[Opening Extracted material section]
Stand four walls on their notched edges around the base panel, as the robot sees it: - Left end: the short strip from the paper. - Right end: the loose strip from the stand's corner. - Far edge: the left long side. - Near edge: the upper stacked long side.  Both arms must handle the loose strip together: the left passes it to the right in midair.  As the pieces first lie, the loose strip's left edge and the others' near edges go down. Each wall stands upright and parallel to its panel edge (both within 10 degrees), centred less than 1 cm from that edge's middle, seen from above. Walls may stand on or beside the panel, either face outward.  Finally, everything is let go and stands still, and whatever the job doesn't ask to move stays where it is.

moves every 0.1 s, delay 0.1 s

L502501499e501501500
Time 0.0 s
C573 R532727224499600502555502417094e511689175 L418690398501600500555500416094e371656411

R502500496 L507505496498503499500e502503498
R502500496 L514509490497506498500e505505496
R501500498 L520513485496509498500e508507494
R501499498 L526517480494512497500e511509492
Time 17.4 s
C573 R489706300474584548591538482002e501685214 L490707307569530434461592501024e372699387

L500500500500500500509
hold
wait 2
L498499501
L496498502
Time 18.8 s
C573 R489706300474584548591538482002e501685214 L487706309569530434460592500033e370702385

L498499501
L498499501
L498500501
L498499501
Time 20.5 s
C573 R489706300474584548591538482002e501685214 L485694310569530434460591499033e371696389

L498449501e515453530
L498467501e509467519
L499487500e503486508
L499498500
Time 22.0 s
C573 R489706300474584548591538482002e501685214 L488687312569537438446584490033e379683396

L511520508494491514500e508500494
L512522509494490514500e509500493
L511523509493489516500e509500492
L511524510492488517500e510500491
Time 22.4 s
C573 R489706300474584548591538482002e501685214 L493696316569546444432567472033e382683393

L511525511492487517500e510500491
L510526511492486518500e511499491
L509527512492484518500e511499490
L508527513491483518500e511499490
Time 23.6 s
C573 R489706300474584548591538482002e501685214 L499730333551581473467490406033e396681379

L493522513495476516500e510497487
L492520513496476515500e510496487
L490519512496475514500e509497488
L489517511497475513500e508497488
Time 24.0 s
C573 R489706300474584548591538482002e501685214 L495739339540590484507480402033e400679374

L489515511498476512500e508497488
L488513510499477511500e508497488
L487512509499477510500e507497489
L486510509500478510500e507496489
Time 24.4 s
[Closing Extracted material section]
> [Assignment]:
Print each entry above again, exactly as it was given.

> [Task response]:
Stand four walls on their notched edges around the base panel, as the robot sees it: - Left end: the short strip from the paper. - Right end: the loose strip from the stand's corner. - Far edge: the left long side. - Near edge: the upper stacked long side.  Both arms must handle the loose strip together: the left passes it to the right in midair.  As the pieces first lie, the loose strip's left edge and the others' near edges go down. Each wall stands upright and parallel to its panel edge (both within 10 degrees), centred less than 1 cm from that edge's middle, seen from above. Walls may stand on or beside the panel, either face outward.  Finally, everything is let go and stands still, and whatever the job doesn't ask to move stays where it is.

moves every 0.1 s, delay 0.1 s

L502501499e501501500
Time 0.0 s
C573 R532727224499600502555502417094e511689175 L418690398501600500555500416094e371656411

R502500496 L507505496498503499500e502503498
R502500496 L514509490497506498500e505505496
R501500498 L520513485496509498500e508507494
R501499498 L526517480494512497500e511509492
Time 17.4 s
C573 R489706300474584548591538482002e501685214 L490707307569530434461592501024e372699387

L500500500500500500509
hold
wait 2
L498499501
L496498502
Time 18.8 s
C573 R489706300474584548591538482002e501685214 L487706309569530434460592500033e370702385

L498499501
L498499501
L498500501
L498499501
Time 20.5 s
C573 R489706300474584548591538482002e501685214 L485694310569530434460591499033e371696389

L498449501e515453530
L498467501e509467519
L499487500e503486508
L499498500
Time 22.0 s
C573 R489706300474584548591538482002e501685214 L488687312569537438446584490033e379683396

L511520508494491514500e508500494
L512522509494490514500e509500493
L511523509493489516500e509500492
L511524510492488517500e510500491
Time 22.4 s
C573 R489706300474584548591538482002e501685214 L493696316569546444432567472033e382683393

L511525511492487517500e510500491
L510526511492486518500e511499491
L509527512492484518500e511499490
L508527513491483518500e511499490
Time 23.6 s
C573 R489706300474584548591538482002e501685214 L499730333551581473467490406033e396681379

L493522513495476516500e510497487
L492520513496476515500e510496487
L490519512496475514500e509497488
L489517511497475513500e508497488
Time 24.0 s
C573 R489706300474584548591538482002e501685214 L495739339540590484507480402033e400679374

L489515511498476512500e508497488
L488513510499477511500e508497488
L487512509499477510500e507497489
L486510509500478510500e507496489
Time 24.4 s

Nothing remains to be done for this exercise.